Di toilet ia memandang cermin, melihat potret dirinya yang kembali terlempar pada ruang nostalgia lain. Kali ini, ada dirinya sendiri bersama Sintia sedang mendebatkan sesuatu. Kalau ia tak salah ingat, ini terjadi 6 bulan sebelum hari ini.
"Kalau mantan kamu itu memang ngajak balikan dan kamu masih sayang, ya terima aja. Kenapa malah kayak orang bingung gini?"
"Bas, aku membahas soal kita, lho. Bukan soal dia."
"Coba jelasin, apa yang harus dibahas dari kita?"
"Ya kita ini apa? Apa hubungan kita berdua memang hanya sebatas teman seperti kita menganggap Gian, Mutiana, dan Arni?"Â Sintia membalas pertanyaan dengan pertanyaan. "Kita udah melangkah jauh tanpa kamu sadari."
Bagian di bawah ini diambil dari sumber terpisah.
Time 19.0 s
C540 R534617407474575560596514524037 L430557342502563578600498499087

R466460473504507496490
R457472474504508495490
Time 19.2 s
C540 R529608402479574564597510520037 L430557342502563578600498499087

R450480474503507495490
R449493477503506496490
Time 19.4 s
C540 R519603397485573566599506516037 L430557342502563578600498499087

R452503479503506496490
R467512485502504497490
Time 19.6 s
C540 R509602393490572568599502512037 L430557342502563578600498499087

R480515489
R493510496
Baskara masih ingat saat itu butuh waktu beberapa detik untuk menjawab kembali puzzle tak utuh ini.
"Sin, aku sayang sama kamu. Tapi kalau maksud kamu adalah untuk-"
"Stop! Aku tahu kelanjutannya. Selama ini memang aku yang terlalu kepedean dan yakin bahwa kamu punya perasaan lain. Bahkan kejadian di kamar malam itu sama sekali nggak bisa menyentuh hati kamu, kan?"
"Aku cuma nggak siap. Aku masih belum yakin, Sin."
Mengingat momen itu, tak terasa bahwa mata Baskara sudah basah. Tapi setidaknya ia masih bisa menahan emosi agar tak ada air yang jatuh lebih banyak lagi dari matanya.
Tak seharusnya dia merasa patah seperti ini. Dia yang dulu membuat keputusan, maka seharusnya dia juga yang menanggungnya. Tak ada gunanya juga menyesali keadaan. Waktu merangkak ke depan, bukan belakang. Dan lagi, Sintia sudah bersama seseorang yang memang siap menemaninya hingga tua nanti.